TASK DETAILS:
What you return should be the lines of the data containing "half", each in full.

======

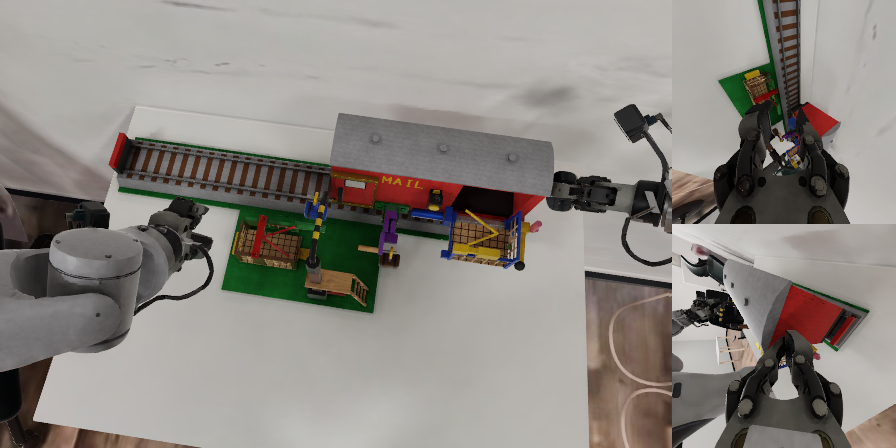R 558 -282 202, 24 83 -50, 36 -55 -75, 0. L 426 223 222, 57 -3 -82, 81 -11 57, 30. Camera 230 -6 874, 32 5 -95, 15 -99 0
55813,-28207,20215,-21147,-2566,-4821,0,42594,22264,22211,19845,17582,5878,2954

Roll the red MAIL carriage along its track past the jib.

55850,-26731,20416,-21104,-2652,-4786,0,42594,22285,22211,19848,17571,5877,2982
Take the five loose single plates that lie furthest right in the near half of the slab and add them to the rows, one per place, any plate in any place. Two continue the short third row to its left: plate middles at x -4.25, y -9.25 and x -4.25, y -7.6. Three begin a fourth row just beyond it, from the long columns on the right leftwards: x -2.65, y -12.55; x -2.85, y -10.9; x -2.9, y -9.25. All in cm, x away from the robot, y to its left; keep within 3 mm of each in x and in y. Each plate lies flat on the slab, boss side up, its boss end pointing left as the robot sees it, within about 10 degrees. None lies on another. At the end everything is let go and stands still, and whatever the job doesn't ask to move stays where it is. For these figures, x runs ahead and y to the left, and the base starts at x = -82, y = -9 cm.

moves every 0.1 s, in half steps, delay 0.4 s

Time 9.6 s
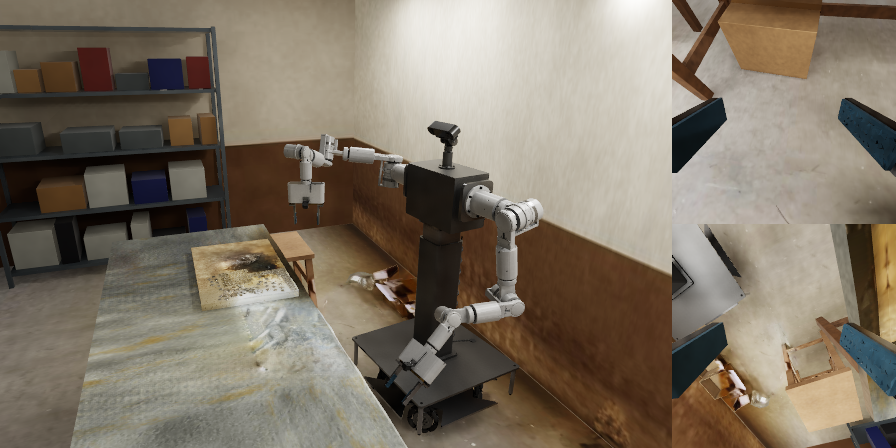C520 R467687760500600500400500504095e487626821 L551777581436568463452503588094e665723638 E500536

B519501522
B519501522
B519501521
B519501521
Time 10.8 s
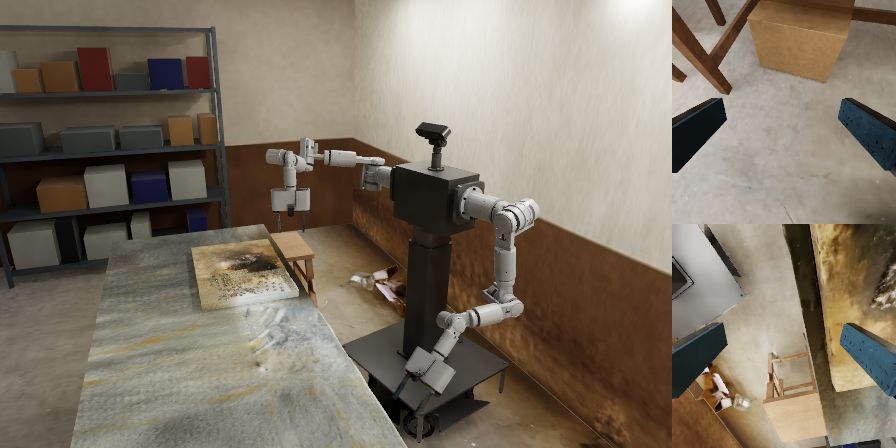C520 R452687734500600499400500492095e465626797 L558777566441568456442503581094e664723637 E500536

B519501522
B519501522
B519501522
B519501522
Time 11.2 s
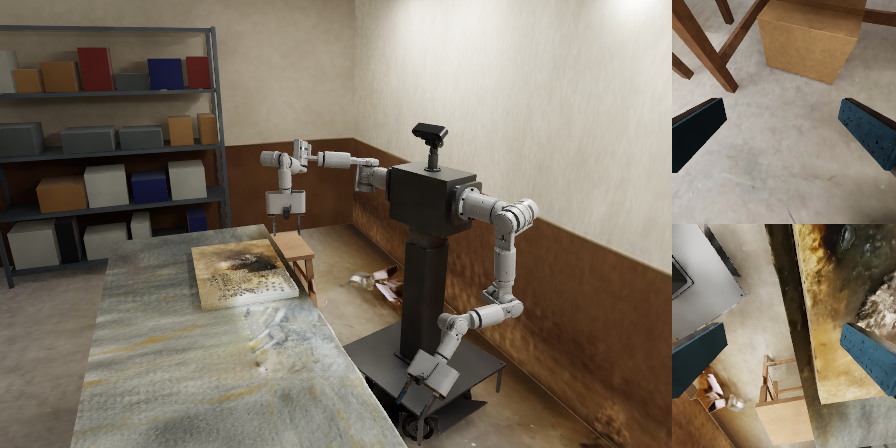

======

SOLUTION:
Take the five loose single plates that lie furthest right in the near half of the slab and add them to the rows, one per place, any plate in any place. Two continue the short third row to its left: plate middles at x -4.25, y -9.25 and x -4.25, y -7.6. Three begin a fourth row just beyond it, from the long columns on the right leftwards: x -2.65, y -12.55; x -2.85, y -10.9; x -2.9, y -9.25. All in cm, x away from the robot, y to its left; keep within 3 mm of each in x and in y. Each plate lies flat on the slab, boss side up, its boss end pointing left as the robot sees it, within about 10 degrees. None lies on another. At the end everything is let go and stands still, and whatever the job doesn't ask to move stays where it is. For these figures, x runs ahead and y to the left, and the base starts at x = -82, y = -9 cm.
moves every 0.1 s, in half steps, delay 0.4 s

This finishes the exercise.